British men 3'3" tall would meet UK carbon pledges

Public-health researchers in London have come up with a new plan to save the planet: wealthy westerners should all reduce by several inches in height by starving their children. This would not only save food, but make people much lighter, meaning that cars and buses would use less fuel.

The new insight comes from Professor Ian Roberts and Dr Phil Edwards of the London School of Hygiene and Tropical Medicine. According to the two men:

A lean population, such as that seen in Vietnam, will consume almost 20% less food and produce fewer greenhouse gases than a population in which 40% of people are obese (close to that seen in the USA today) ... a lean population of 1 billion people would emit between 0.4 and 1.0 gigatonnes less carbon dioxide equivalents per year compared with a fat one.

Between 1994 and 2004 the average male BMI in England increased from 26 to 27.3, with the average female BMI rising from 25.8 to 26.9 (about 3 kg - or half a stone - heavier). Humankind - be it Australian, Argentinian, Belgian or Canadian - is getting steadily fatter.

Or more accurately, humanity's averaged body mass index (BMI) is increasing. But BMI - a frankly bizarre way of measuring fatness - is calculated using weight divided by the square of height.

It's not hard to show how stupid this is. Take a normal healthy adult male standing 5'10" and weighing 12 stone - BMI 24, "healthy" - and scale him up in all dimensions by 7 per cent. He is a slightly larger, exact copy of his smaller self; an almost identical physical specimen.

But he stands 6'3", and because human beings are three-dimensional rather than two-dimensional as the BMI requires them to be, he weighs nearly 15 stone - for a BMI of 26. Suddenly he is "overweight", though he is an exact scale model of a "healthy" person.

Gains in BMI don't particularly signify that people are getting fatter. Often, they mean that people are getting taller or more muscular. American major-league baseball players over the last century, for instance, have shown BMI increases comparable to those of ordinary Englishmen in recent times: but major-league ballplayers are actually a lot healthier, stronger and fitter than they used to be.
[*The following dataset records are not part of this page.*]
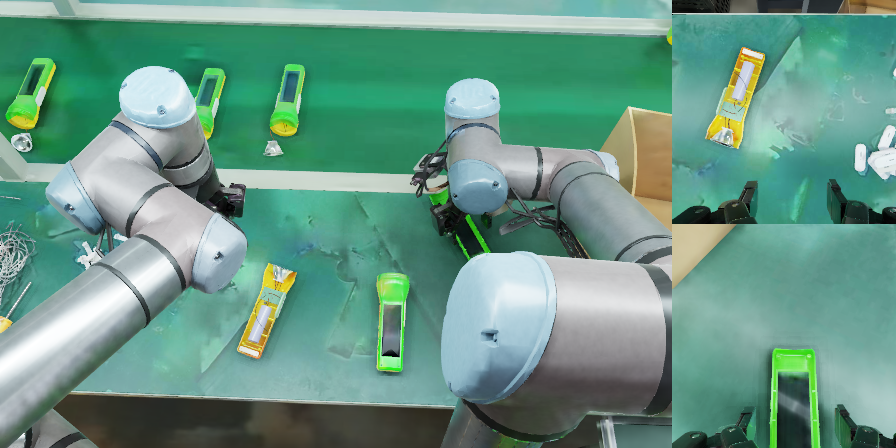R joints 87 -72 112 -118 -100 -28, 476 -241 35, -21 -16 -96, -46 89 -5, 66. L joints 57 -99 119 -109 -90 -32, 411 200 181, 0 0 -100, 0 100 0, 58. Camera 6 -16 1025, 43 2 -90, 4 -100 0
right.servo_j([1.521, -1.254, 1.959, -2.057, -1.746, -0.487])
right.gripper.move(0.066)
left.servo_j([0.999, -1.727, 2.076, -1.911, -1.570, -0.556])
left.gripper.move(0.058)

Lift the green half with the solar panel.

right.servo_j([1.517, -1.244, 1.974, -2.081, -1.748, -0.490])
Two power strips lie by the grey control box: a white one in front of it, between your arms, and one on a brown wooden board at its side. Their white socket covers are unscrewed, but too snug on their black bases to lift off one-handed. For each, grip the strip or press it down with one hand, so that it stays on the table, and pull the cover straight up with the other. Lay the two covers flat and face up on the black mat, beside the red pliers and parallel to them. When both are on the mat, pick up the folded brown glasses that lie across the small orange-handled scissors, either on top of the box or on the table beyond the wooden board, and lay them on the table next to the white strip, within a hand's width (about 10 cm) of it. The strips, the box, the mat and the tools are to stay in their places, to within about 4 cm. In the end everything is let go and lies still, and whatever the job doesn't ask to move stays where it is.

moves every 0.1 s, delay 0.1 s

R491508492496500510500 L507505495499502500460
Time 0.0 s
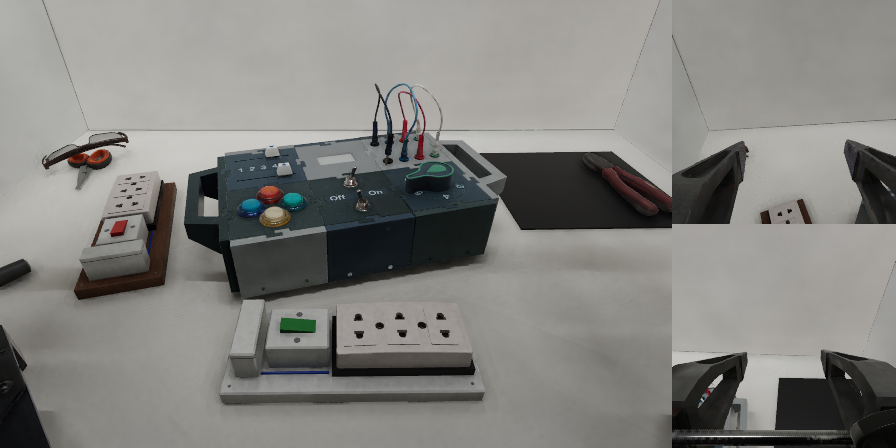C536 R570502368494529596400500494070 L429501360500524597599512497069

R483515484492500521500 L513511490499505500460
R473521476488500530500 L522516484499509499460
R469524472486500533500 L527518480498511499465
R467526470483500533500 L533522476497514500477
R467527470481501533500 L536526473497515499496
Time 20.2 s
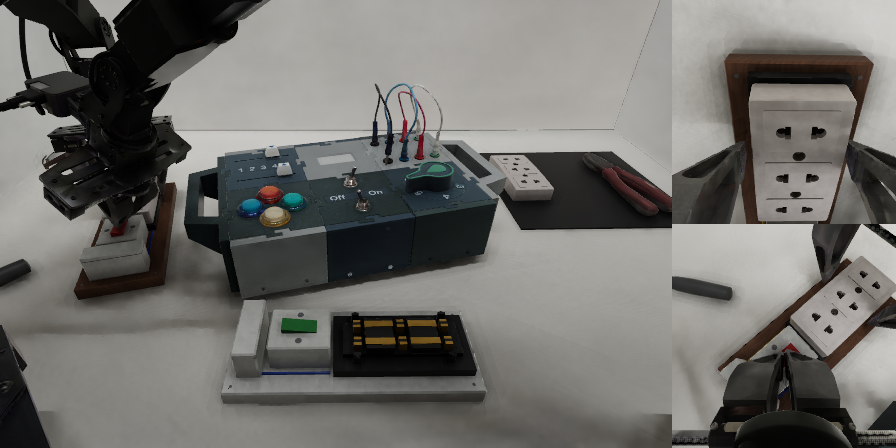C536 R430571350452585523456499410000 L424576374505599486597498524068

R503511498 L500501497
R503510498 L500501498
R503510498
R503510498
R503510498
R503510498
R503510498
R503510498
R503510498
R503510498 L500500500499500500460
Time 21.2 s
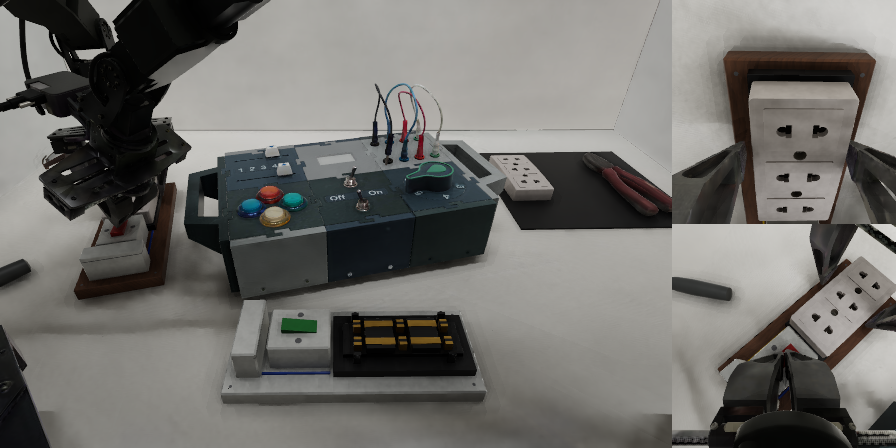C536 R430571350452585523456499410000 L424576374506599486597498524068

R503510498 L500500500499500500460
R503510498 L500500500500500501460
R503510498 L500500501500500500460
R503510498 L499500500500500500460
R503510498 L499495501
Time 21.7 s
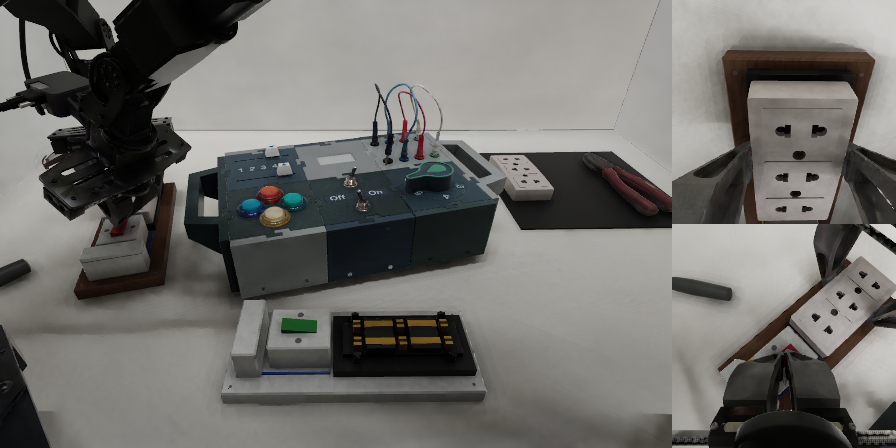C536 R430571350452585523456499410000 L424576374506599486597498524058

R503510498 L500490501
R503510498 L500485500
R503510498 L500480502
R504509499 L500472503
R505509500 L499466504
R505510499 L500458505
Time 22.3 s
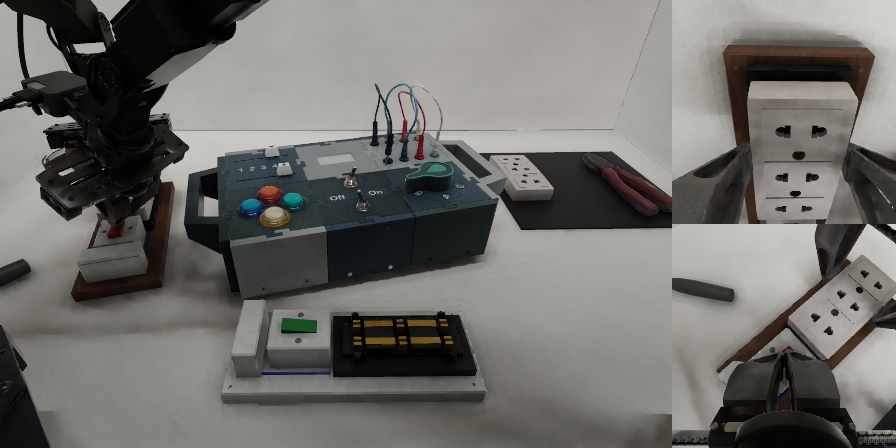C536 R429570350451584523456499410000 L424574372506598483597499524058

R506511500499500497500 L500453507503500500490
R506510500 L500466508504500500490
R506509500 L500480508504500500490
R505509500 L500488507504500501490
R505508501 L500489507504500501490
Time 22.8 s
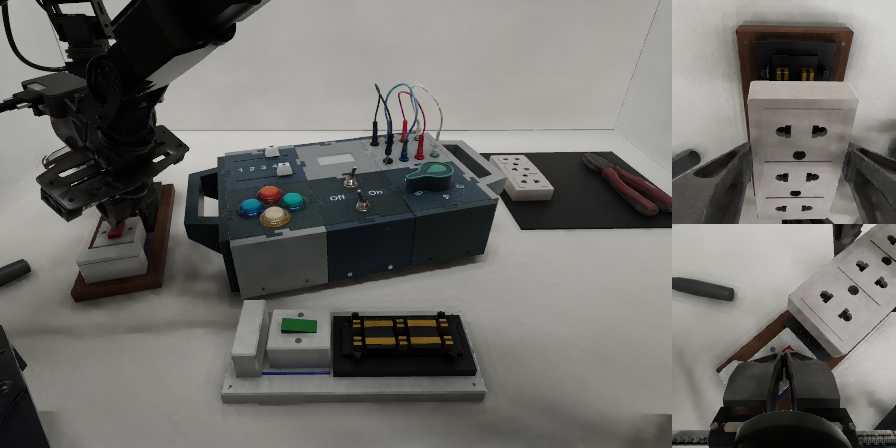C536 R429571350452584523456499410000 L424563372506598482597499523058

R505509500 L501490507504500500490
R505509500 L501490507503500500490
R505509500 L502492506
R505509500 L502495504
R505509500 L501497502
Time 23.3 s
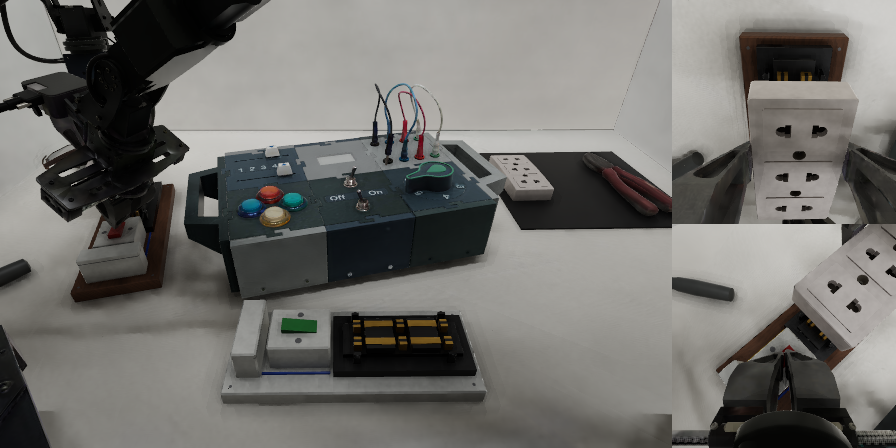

Not that anyone's particularly saying that ordinary Englishmen are fitter and healthier than they used to be: but BMI's a pretty stupid way of measuring what is going on. You would see the same BMI increases if everyone started building more muscle mass, or to a lesser degree if lots of people gave up smoking, as they have. And indeed, while Englishmen may be growing, podging or bulking out, there's reason to think that Englishwomen might not be over the longer run. Consider this comparison of UK women in 1951 versus those of today, carried out for the fashion industry rather than for the medical bureaucracy - which needs the obesity numbers to be scary, and which surveys people at home rather than in shops.
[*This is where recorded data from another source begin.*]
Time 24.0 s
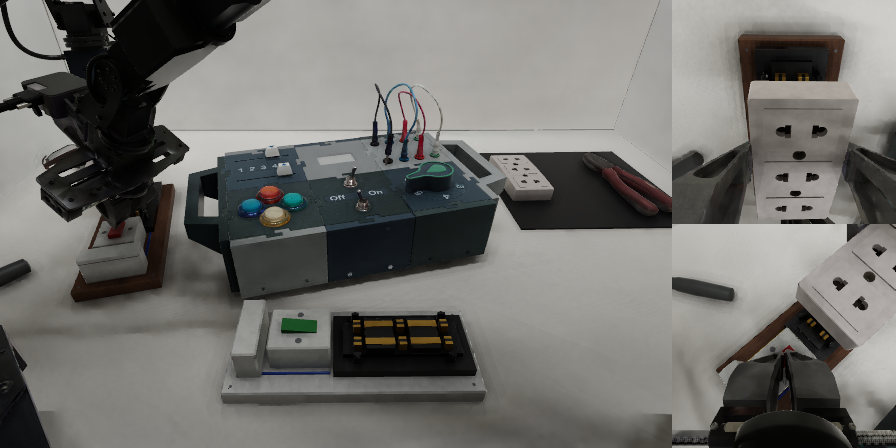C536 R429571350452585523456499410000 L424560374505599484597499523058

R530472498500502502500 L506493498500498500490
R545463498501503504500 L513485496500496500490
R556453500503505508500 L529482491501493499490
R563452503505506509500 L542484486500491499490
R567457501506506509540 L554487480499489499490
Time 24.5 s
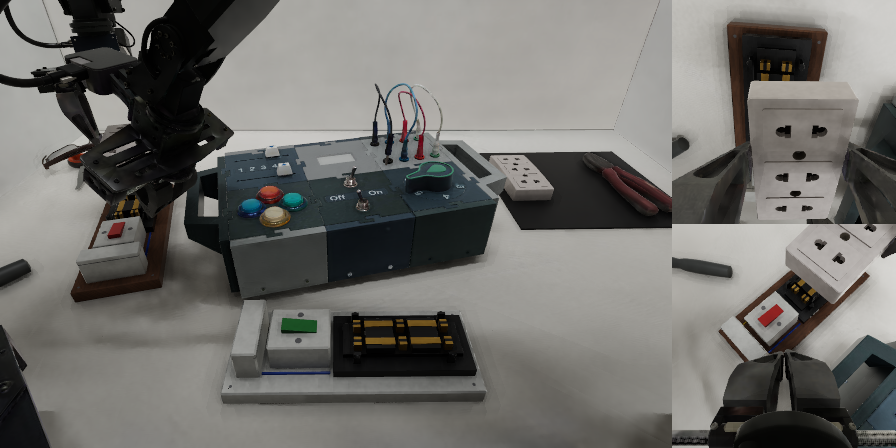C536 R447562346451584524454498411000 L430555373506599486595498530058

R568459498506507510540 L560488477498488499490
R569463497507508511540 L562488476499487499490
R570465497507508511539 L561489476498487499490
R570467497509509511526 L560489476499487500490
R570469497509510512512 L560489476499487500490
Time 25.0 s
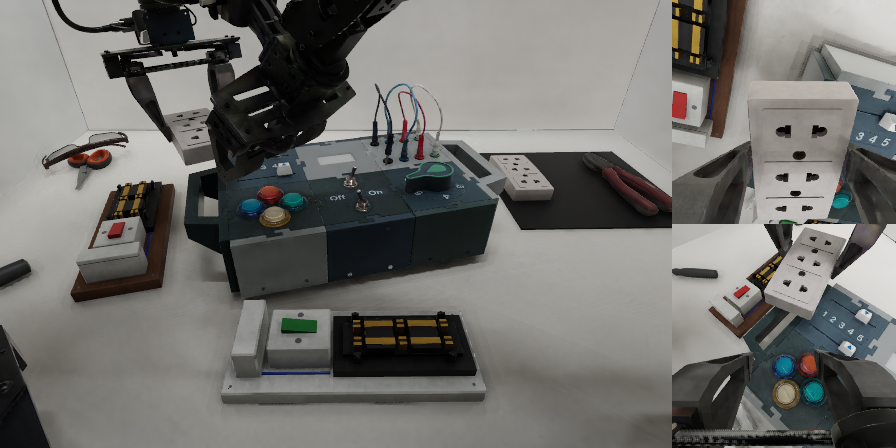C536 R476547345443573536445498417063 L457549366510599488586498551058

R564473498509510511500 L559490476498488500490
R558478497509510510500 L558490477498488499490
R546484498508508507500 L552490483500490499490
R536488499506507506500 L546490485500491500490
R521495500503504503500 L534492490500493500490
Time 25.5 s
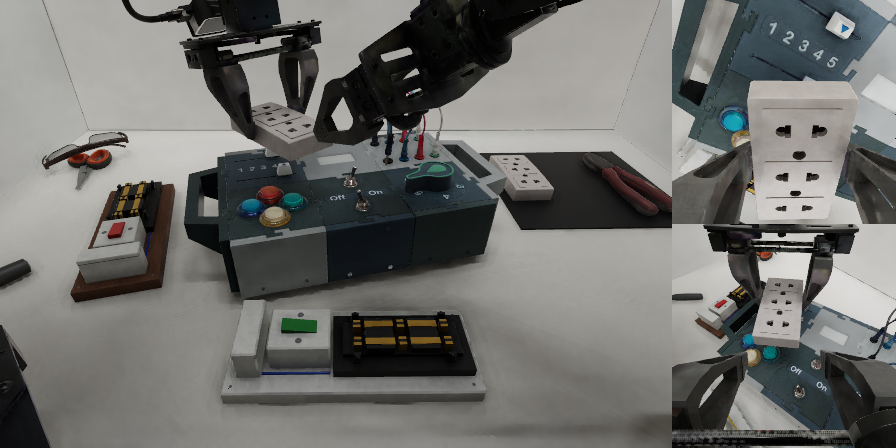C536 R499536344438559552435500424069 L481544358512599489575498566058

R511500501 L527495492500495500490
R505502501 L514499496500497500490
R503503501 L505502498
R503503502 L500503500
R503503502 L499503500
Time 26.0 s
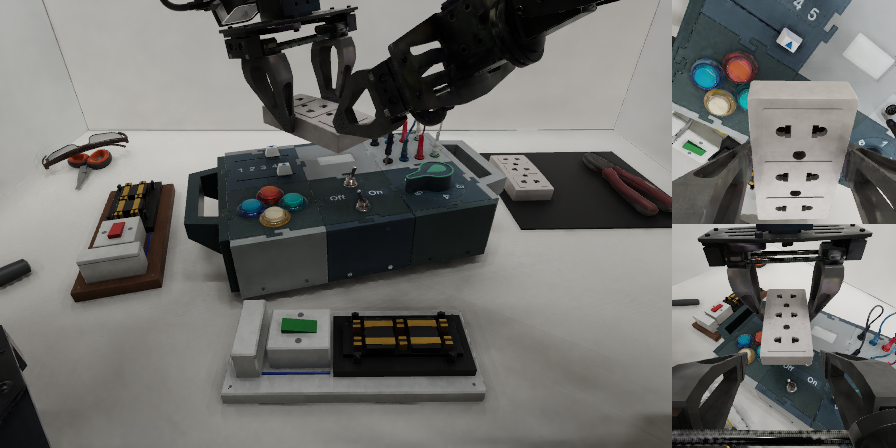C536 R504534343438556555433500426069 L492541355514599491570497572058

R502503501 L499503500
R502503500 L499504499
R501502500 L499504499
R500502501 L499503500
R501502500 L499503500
The fashionistas say that Ms 1951 came in at 5'3" and 9 stone 10, for a BMI of 24.13. Ms Today, however, is an inch and a half taller. If her body depth and breadth had simply increased in proportion, she should weigh 10 stone 6 (and would be magically "overweight").

But, in fact, according to the London College of Fashion, Ms Today actually weighs 10 stone 3. Her body is either less dense or more elongated than that of her grandma.